The House may consider a bill next week that would bring back about 330 National Highway Traffic Safety Administration (NHTSA) employees who were furloughed last week when the federal government shutdown began.
The shutdown suspended several operations within the U.S. Department of Transportation, including NHTSA activities involving defect information distribution.
Representative Lee Terry (R-Neb.) said during a RealClearPolitics panel on distracted driving that he intends to introduce the bill this week, Politico reported in its Morning Transportation on Thursday.
“If there is a defect discovered, you don’t have a way within the operation at NHTSA to publicize that,” Terry said during the panel.
Terry added that he has already told Speaker John Boehner (R-Ohio) about the bill, and that the House could vote on it within the week.
“I think it will be brought up,” Terry noted.
However, a bill that would end furloughs in the Federal Aviation Administration (FAA) is not faring so well.

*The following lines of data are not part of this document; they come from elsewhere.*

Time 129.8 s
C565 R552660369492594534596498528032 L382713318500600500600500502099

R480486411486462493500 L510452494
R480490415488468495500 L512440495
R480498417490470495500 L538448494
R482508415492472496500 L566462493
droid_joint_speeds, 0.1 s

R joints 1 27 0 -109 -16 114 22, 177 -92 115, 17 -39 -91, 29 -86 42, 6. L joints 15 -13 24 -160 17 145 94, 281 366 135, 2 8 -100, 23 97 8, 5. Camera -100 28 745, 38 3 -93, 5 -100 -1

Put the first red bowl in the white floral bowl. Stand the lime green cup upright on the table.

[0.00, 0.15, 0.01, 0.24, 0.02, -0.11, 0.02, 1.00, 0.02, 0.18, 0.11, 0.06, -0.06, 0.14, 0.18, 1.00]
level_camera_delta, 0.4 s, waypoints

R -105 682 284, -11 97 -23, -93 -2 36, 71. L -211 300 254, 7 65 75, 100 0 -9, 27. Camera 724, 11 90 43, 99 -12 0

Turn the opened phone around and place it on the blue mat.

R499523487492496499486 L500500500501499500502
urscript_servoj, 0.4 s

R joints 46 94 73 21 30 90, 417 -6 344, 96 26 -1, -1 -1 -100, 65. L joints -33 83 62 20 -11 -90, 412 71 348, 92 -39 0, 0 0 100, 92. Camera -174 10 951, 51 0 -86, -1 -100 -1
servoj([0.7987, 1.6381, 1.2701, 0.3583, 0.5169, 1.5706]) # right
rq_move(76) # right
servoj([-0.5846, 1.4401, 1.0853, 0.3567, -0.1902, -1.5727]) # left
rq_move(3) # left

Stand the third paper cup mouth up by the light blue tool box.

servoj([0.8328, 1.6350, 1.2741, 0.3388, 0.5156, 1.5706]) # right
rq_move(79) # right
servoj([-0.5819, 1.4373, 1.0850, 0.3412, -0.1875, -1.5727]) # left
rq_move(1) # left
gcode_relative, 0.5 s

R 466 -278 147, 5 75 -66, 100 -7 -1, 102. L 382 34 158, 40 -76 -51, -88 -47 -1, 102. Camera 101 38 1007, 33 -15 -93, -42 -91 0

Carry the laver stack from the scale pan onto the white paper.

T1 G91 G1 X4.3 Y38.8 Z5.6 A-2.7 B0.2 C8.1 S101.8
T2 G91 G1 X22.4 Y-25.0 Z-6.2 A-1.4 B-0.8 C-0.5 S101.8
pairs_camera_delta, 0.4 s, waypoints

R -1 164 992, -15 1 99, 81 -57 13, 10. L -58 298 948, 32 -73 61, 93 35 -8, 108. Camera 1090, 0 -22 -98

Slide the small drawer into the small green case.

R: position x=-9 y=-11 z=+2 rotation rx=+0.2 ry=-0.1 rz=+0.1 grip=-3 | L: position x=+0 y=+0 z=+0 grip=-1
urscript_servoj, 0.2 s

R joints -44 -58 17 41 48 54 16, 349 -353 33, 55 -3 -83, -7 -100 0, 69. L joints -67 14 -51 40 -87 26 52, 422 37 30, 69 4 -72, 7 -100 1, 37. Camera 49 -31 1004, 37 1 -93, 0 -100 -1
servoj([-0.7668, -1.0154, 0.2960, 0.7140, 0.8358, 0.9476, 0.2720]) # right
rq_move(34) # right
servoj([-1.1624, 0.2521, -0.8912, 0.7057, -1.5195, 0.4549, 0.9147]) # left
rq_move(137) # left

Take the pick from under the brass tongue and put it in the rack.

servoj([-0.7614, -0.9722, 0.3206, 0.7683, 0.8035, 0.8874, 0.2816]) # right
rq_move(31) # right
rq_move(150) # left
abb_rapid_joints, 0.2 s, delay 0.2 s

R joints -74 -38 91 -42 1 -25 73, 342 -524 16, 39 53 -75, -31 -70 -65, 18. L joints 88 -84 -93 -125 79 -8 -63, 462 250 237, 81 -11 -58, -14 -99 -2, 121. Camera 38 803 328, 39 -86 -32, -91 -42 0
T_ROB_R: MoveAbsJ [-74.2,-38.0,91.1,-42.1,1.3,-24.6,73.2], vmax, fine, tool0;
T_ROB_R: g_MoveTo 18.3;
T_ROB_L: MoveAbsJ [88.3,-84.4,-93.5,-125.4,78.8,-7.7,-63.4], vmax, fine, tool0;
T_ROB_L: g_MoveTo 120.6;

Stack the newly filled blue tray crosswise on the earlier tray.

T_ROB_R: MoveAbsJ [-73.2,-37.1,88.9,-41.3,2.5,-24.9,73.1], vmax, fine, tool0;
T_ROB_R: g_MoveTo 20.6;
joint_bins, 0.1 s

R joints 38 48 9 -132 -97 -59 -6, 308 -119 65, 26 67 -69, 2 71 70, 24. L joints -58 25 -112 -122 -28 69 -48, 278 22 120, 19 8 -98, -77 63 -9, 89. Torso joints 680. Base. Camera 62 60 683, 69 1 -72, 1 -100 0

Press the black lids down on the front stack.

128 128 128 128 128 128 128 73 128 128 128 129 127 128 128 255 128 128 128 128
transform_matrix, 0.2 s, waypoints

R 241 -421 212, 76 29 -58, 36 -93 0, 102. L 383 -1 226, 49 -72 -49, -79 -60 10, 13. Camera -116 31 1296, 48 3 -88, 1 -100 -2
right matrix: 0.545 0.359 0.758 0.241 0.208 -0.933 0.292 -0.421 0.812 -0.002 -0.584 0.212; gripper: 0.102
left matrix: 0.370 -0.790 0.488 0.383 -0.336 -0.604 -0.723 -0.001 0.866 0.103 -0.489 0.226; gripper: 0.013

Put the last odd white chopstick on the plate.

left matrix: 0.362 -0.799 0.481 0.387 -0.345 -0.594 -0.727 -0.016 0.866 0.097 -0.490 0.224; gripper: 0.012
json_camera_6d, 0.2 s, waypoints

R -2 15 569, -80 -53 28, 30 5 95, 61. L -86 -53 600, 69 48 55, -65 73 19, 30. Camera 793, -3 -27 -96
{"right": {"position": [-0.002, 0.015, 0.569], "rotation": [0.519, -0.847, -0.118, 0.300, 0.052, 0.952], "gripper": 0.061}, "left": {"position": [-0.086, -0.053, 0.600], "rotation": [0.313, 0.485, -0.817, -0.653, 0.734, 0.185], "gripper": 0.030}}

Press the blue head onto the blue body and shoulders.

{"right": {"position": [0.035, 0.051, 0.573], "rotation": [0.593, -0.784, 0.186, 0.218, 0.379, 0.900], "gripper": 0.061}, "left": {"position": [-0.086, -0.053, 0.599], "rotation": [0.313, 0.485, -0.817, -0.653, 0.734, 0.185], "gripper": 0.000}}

The House approved the bill, which would reopen the FAA and continue appropriations for the agency, on Wednesday. The Senate and White House, however, have expressed disapproval of the bill.
Senate Commerce Chairman Jay Rockefeller (D-W. Va.) said he wants the FAA to reopen but thinks it should be done through a clean continuing resolution (CR) that brings the entire government out of the shutdown, according to the Politico report.
The White House said it would veto the bill if it passes the House.
Representative Rick Larsen (D-Wa.), top Democrat on the House Transportation and Infrastructure’s Aviation subcommittee, argued that lawmakers need to focus on the debt ceiling and government shutdown rather than trying to reopen select agencies, Politico reported.
“Until we get past this government shutdown and the debt ceiling debate, it is going to be very hard to focus on any one part of the government, including the FAA,” Larsen said.